Выпустив сизое облако махорки, он сказал:
— Какой вопрос вас интересует? Садитесь.
— Видите, в чем дело, профессор… У меня там крюк… Если я сейчас туда вернусь, то…
— Ага, понимаю… Садитесь… (Ракитников сел.) А вы вчера, кажется, намазались. Я сплю крепко, но в комнате у вас начался такой грохот — я проснулся и долго размышлял: какими предметами вы можете производить столь сильные звуки?.. Сидите, я не сержусь. Вся беда в том, что огромные запасы энергии затрачиваются непроизводительно.
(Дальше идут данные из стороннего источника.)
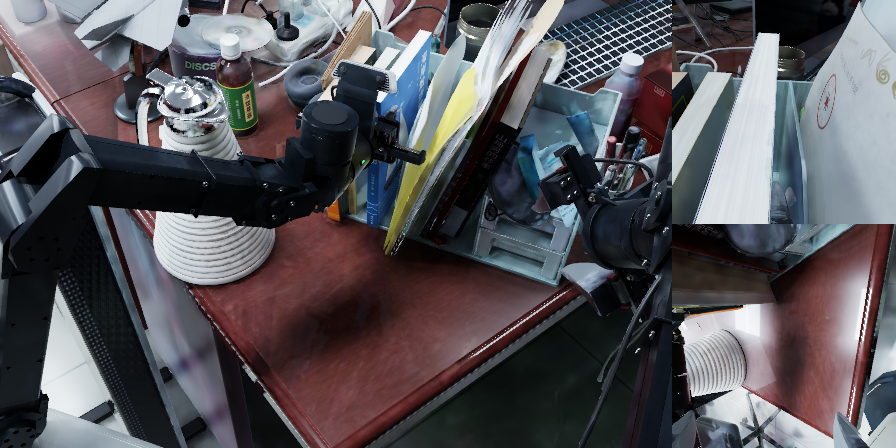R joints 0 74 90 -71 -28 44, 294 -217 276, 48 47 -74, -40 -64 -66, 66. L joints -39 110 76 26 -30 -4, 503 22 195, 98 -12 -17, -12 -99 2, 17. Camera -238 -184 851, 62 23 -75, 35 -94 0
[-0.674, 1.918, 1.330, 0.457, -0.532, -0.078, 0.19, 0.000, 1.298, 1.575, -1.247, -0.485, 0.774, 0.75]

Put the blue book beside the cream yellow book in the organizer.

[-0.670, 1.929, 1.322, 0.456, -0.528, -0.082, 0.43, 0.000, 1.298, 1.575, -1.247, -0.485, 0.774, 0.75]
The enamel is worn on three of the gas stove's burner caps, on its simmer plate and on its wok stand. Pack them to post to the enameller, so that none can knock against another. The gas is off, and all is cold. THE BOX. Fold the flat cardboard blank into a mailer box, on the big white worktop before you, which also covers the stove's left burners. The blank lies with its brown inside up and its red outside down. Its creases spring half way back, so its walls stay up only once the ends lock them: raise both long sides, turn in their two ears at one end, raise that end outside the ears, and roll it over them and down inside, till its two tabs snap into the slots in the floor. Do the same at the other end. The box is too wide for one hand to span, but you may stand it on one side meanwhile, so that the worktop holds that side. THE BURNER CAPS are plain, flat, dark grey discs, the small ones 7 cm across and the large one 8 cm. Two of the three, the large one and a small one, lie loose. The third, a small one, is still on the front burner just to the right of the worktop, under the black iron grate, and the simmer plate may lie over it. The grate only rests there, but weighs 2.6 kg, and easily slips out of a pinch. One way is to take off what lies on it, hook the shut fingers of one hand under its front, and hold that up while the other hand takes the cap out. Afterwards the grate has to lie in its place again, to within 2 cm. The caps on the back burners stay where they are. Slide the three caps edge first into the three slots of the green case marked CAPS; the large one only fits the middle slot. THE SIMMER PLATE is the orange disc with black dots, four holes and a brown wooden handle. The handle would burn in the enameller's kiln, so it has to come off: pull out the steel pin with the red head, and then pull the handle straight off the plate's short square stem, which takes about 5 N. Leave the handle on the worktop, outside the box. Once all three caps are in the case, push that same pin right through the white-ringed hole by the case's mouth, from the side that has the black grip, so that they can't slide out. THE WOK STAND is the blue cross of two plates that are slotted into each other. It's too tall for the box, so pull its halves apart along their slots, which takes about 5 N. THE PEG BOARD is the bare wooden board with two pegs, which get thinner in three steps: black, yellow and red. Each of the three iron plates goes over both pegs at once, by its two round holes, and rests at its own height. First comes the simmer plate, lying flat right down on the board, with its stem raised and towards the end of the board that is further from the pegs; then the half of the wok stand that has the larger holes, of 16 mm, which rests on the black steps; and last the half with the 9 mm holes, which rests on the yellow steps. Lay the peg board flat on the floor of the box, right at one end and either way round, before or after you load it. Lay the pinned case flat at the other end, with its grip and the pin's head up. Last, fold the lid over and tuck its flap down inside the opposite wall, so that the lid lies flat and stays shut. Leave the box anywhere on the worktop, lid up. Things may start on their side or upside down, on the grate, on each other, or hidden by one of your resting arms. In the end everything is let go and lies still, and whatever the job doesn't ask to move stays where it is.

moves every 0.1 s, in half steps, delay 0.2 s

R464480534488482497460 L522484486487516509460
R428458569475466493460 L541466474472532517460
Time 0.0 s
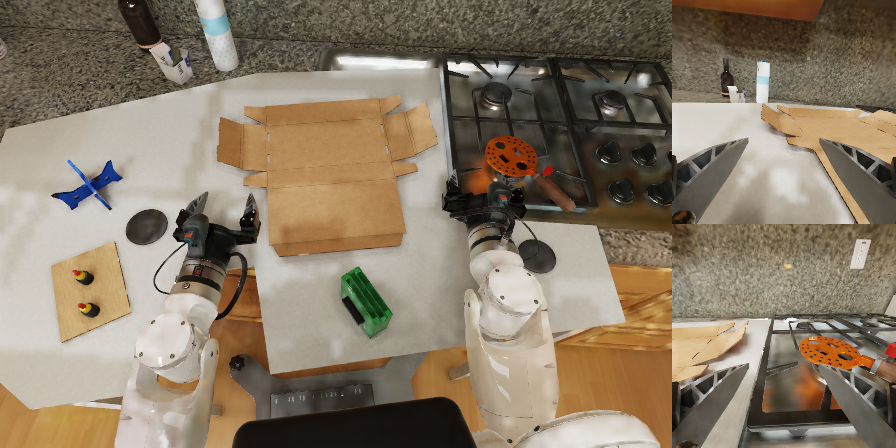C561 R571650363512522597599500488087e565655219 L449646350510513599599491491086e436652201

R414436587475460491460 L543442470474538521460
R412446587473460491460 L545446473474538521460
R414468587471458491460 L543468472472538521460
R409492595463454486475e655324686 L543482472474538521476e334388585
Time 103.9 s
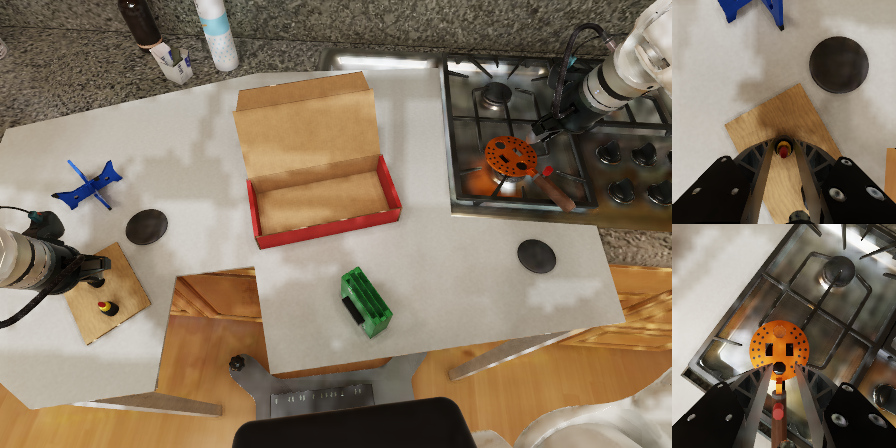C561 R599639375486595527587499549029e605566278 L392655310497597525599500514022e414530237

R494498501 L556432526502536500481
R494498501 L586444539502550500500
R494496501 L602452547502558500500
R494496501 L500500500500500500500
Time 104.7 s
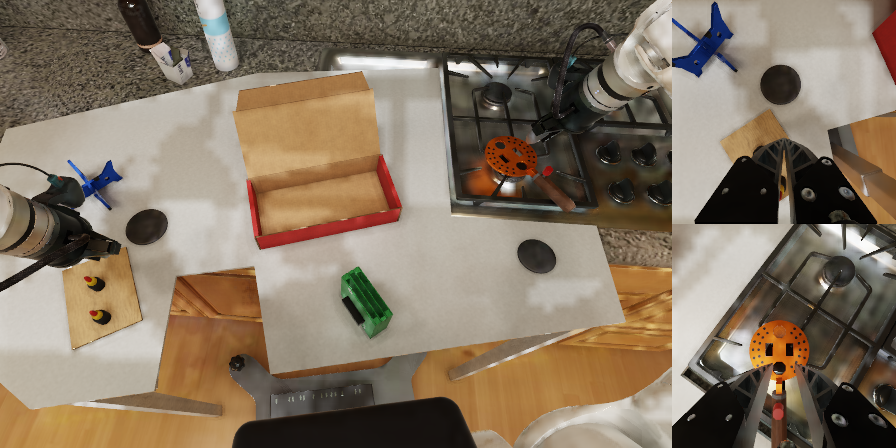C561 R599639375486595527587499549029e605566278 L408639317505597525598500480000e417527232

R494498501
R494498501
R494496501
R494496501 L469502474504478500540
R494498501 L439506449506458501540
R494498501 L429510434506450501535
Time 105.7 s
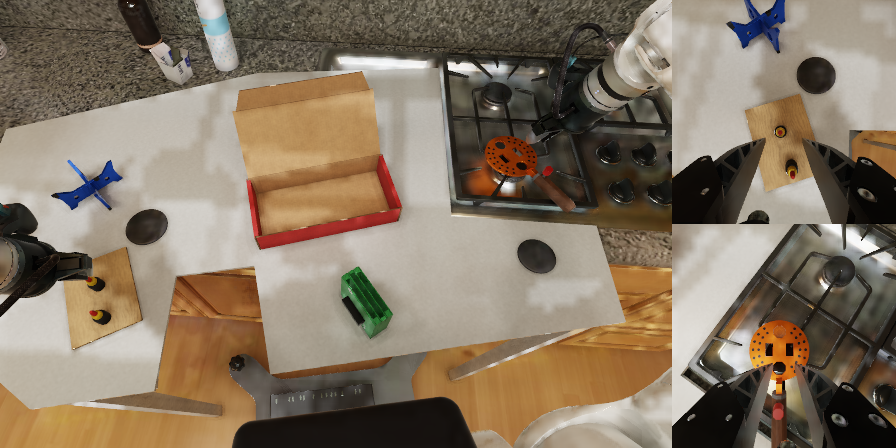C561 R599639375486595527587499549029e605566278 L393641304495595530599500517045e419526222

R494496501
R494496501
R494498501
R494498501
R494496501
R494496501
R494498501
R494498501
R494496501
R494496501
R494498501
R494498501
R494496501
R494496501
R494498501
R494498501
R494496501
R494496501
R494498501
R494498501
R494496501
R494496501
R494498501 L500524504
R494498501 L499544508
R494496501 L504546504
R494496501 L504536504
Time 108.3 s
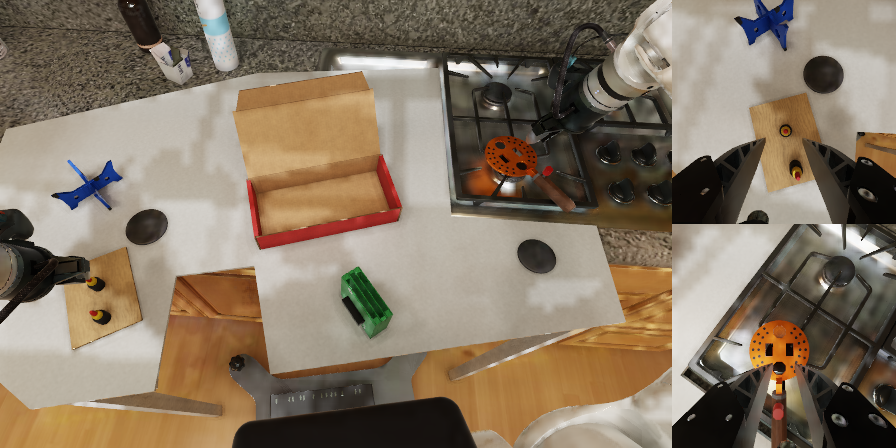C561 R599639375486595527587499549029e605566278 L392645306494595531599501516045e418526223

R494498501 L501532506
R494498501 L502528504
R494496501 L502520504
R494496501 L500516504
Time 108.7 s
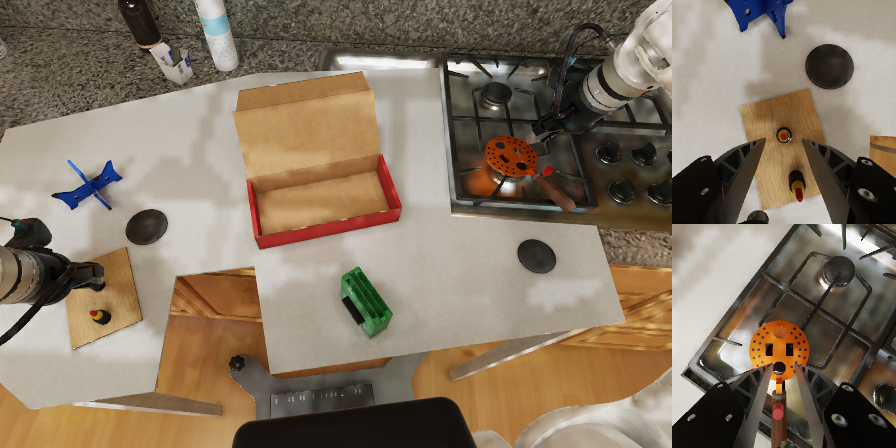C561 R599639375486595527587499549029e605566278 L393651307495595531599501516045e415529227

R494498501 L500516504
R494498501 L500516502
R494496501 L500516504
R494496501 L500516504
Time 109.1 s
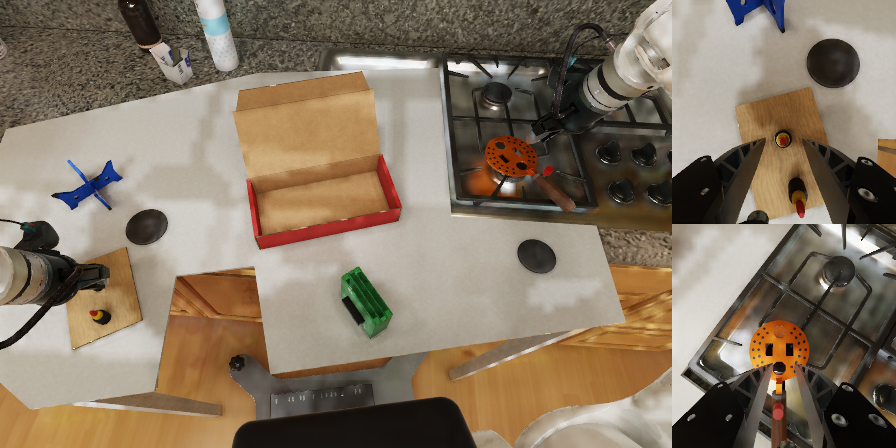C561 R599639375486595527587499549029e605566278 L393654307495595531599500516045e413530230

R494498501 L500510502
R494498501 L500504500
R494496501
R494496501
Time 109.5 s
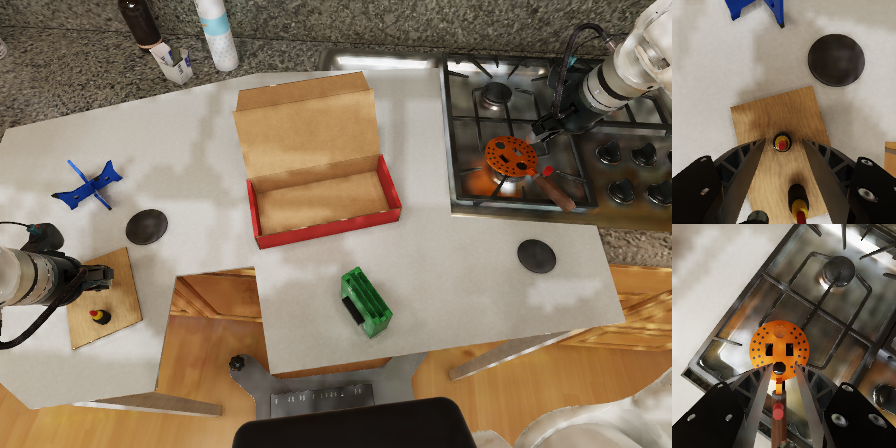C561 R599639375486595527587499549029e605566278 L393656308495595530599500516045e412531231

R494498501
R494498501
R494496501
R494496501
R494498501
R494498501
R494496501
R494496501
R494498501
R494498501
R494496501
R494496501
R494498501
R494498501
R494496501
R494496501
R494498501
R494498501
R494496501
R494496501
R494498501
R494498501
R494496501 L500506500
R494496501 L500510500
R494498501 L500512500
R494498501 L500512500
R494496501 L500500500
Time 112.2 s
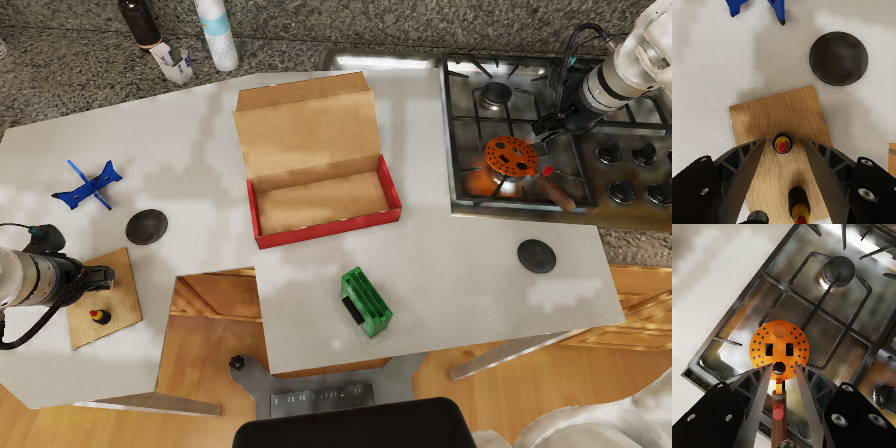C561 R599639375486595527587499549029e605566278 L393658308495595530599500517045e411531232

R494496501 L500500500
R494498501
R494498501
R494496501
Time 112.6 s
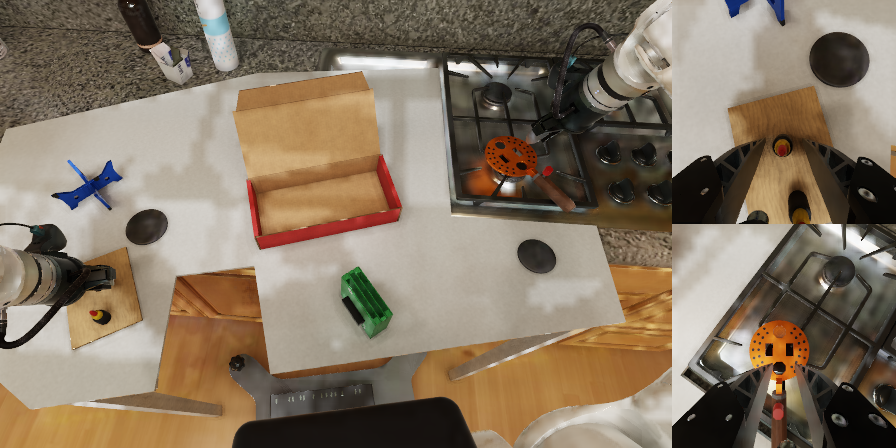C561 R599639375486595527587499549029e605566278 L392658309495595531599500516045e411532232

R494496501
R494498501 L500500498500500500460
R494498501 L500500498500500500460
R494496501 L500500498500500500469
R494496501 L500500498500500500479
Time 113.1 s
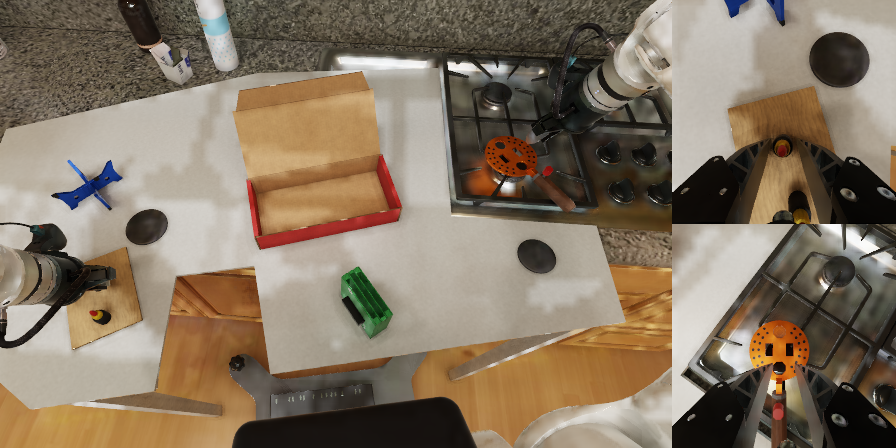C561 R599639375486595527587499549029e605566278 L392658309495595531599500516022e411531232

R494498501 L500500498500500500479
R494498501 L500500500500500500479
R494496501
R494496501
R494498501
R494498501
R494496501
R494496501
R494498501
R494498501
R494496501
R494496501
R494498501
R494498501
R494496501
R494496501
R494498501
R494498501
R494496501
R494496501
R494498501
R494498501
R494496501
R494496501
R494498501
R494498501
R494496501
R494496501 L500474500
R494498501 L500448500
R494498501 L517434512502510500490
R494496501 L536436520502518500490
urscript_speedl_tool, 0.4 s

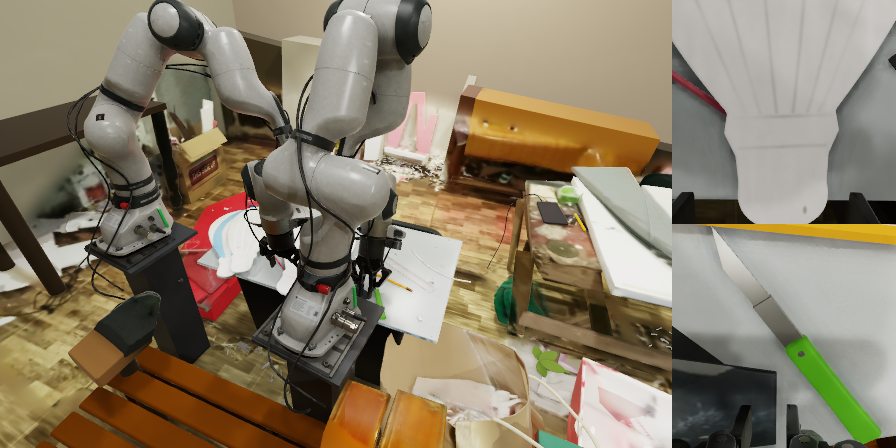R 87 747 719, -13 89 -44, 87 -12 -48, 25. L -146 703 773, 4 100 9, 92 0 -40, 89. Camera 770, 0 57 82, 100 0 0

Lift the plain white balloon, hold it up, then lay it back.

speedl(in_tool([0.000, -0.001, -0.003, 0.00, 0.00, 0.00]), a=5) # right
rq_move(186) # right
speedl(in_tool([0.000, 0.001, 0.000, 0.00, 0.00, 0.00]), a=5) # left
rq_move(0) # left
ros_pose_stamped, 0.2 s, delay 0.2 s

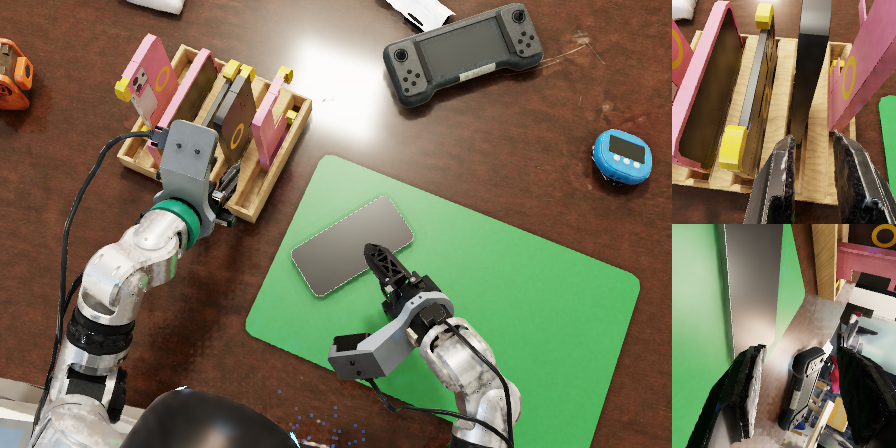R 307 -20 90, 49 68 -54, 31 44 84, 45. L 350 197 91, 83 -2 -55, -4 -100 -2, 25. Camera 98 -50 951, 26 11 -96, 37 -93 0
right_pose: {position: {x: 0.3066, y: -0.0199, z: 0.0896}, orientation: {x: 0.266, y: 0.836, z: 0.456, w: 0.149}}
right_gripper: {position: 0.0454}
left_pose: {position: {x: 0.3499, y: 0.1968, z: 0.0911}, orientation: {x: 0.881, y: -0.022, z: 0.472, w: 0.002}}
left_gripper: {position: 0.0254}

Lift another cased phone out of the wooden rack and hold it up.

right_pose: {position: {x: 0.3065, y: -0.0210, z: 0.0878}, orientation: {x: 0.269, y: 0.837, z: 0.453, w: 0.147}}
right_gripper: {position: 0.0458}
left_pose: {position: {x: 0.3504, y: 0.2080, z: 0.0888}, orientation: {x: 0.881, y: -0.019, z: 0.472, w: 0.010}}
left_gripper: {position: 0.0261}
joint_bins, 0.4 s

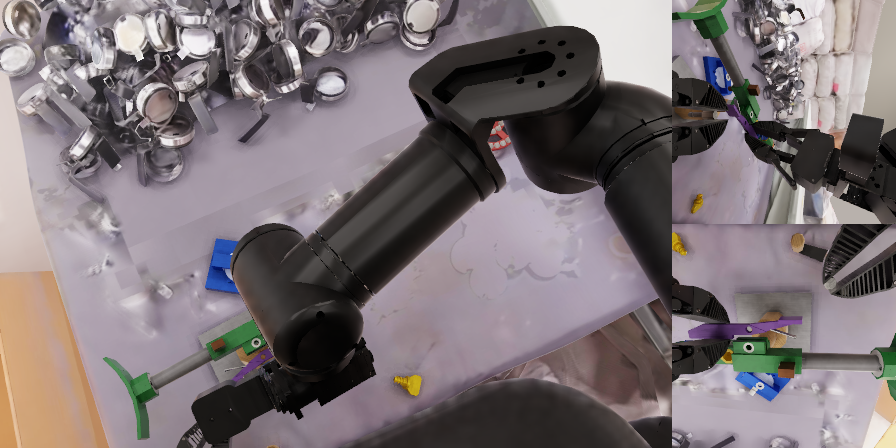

В этом и есть вред пьянства… Подождите, не оправдывайтесь… Существуют три состояния человеческого общества… Первое: когда моральные предпосылки действуют как силовые направляющие линии, — во всяком случае они одни видимы на поверхности жизни. Это соответствует застою в торговле и промышленности, крепкому монархическому строю и отсутствию войн. Второе состояние: моральные предпосылки не действуют, они отскакивают, как горох от стены, они перестают быть понятными и распадаются на первоначальные элементы. Направляющими силовыми линиями являются воля больших масс и голые законы экономики. Это соответствует временам революций, войн и экономическим перестройкам. Третье состояние: силовые линии Стремятся к обобщению и законченной формулировке. Массы требуют психологической разгрузки, то есть предпосылок новой морали. Это соответствует творчеству новой жизни. Ага, вы, кажется, начинаете усваивать!.. Итак, мы вступили сейчас в третье состояние. Силовые линии — это правильное и наилучшее распределение труда, переход от частного к общеплановому хозяйству и овладение максимальными запасами энергии. Ну-с… (Профессор засунул бороду в рот, пожевал.) К интересующему вас вопросу: создание новых предпосылок… Распределение, энергия, коллективизм. Вот три основания, на которых строится новая мораль. К вашему случаю — пьянство. Первое: распределение, — вчера вы съели и выпили в десять раз больше, чем вам принадлежало, то есть уничтожили запасы каких-то еще девятерых личностей. Второе: энергия, — вы ругались, дрались и передвигали тяжелые предметы… Вы истратили принадлежащие в вашем лице всему человечеству колоссальные запасы духовной и физической энергии на бесцельные и отвратительные звуковые колебания. Третье: коллективизм, — вы ворвались ночью в этот дом и по отношению живущих в нем поступили, как носорог, кидающийся на муравейник: вы едва не избили кухарку, устроили мне бессонную ночь, вселили несбыточные мечтания гражданке Лисиной, напугали до истерики моего соседа, юношу Кизякова, готовящегося к конкурсным экзаменам и настроенного в высшей степени нервно. И так далее…
— Я виноват, да, да, — сказал Ракитников, обхватив голову руками. Но, профессор, умоляю вас, скажите мне, для чего я живу?